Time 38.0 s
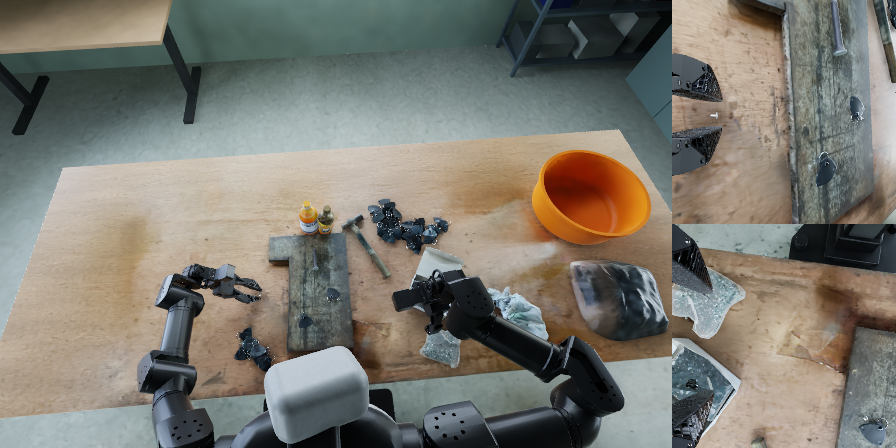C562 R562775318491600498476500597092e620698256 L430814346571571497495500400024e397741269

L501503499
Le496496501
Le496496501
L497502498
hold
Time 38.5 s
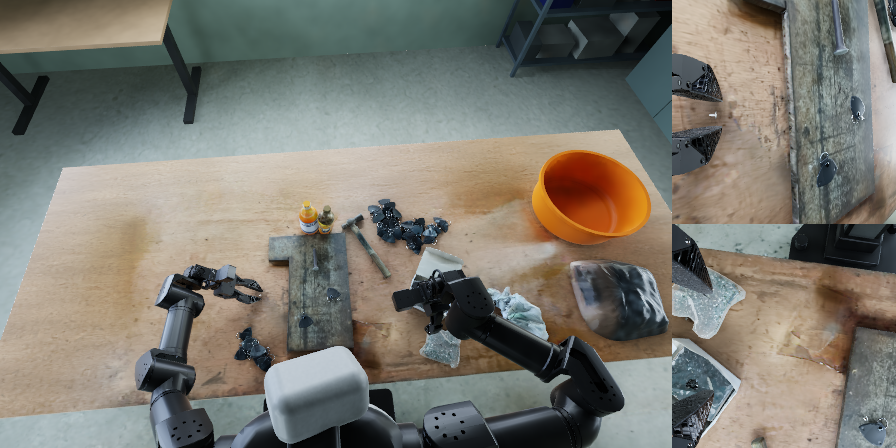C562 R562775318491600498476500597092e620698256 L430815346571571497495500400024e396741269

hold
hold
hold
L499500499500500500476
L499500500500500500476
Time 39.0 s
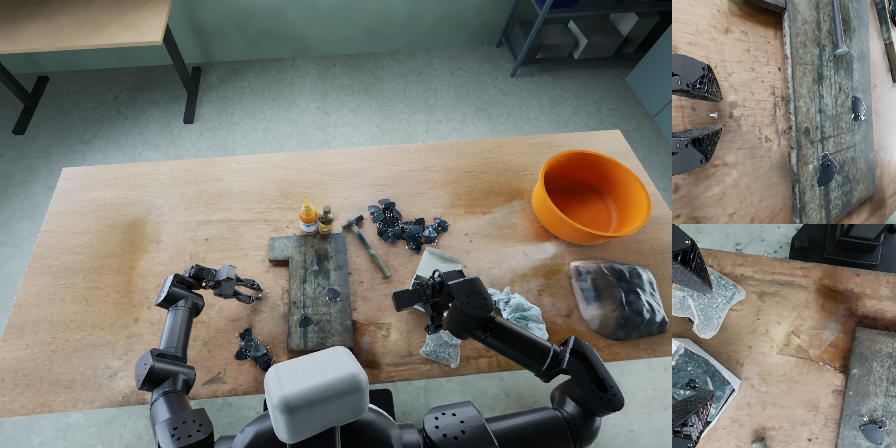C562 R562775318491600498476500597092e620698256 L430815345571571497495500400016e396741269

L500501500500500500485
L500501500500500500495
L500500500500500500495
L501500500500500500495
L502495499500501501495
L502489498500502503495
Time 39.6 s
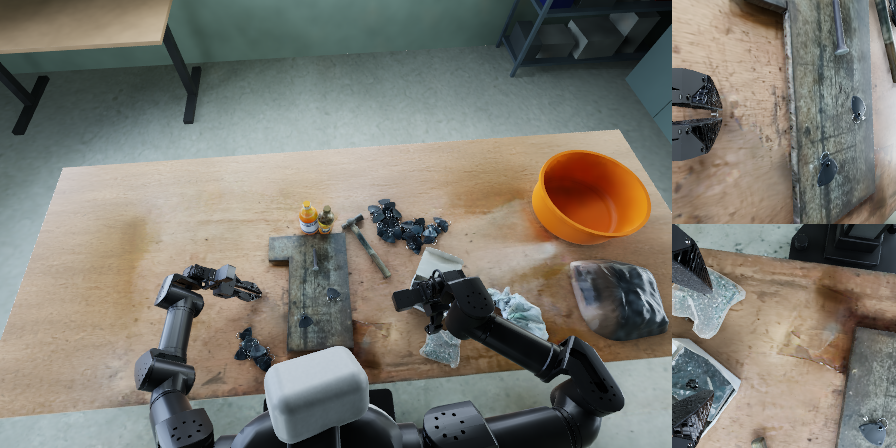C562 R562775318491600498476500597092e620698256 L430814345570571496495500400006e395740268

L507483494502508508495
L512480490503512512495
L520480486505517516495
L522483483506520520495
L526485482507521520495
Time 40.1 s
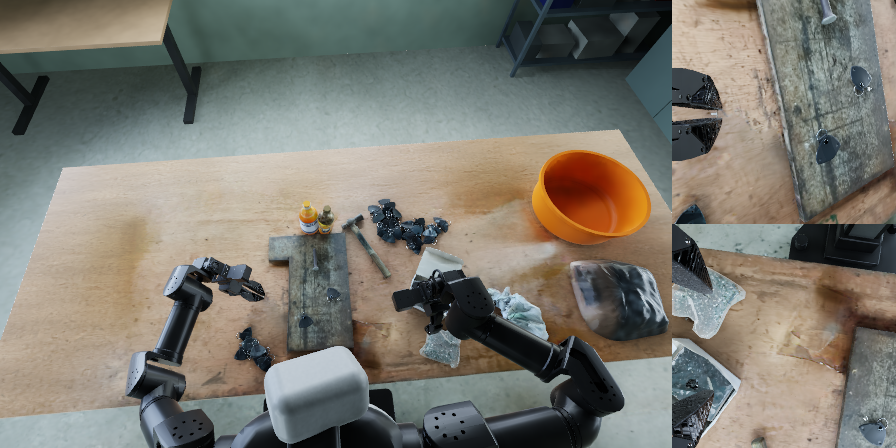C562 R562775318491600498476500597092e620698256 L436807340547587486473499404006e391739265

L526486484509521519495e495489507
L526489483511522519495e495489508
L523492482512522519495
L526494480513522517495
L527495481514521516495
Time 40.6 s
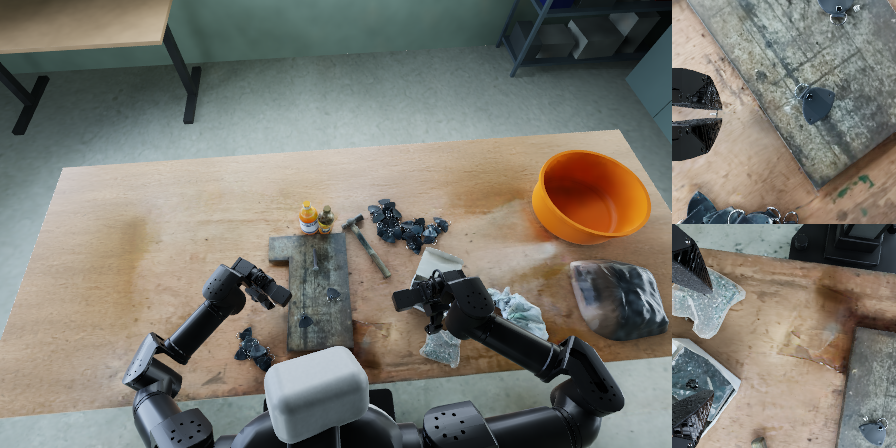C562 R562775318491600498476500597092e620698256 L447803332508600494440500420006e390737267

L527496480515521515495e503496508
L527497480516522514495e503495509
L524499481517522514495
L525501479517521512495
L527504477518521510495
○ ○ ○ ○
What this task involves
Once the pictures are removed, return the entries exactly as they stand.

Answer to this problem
Time 38.0 s
C562 R562775318491600498476500597092e620698256 L430814346571571497495500400024e397741269

L501503499
Le496496501
Le496496501
L497502498
hold
Time 38.5 s
C562 R562775318491600498476500597092e620698256 L430815346571571497495500400024e396741269

hold
hold
hold
L499500499500500500476
L499500500500500500476
Time 39.0 s
C562 R562775318491600498476500597092e620698256 L430815345571571497495500400016e396741269

L500501500500500500485
L500501500500500500495
L500500500500500500495
L501500500500500500495
L502495499500501501495
L502489498500502503495
Time 39.6 s
C562 R562775318491600498476500597092e620698256 L430814345570571496495500400006e395740268

L507483494502508508495
L512480490503512512495
L520480486505517516495
L522483483506520520495
L526485482507521520495
Time 40.1 s
C562 R562775318491600498476500597092e620698256 L436807340547587486473499404006e391739265

L526486484509521519495e495489507
L526489483511522519495e495489508
L523492482512522519495
L526494480513522517495
L527495481514521516495
Time 40.6 s
C562 R562775318491600498476500597092e620698256 L447803332508600494440500420006e390737267

L527496480515521515495e503496508
L527497480516522514495e503495509
L524499481517522514495
L525501479517521512495
L527504477518521510495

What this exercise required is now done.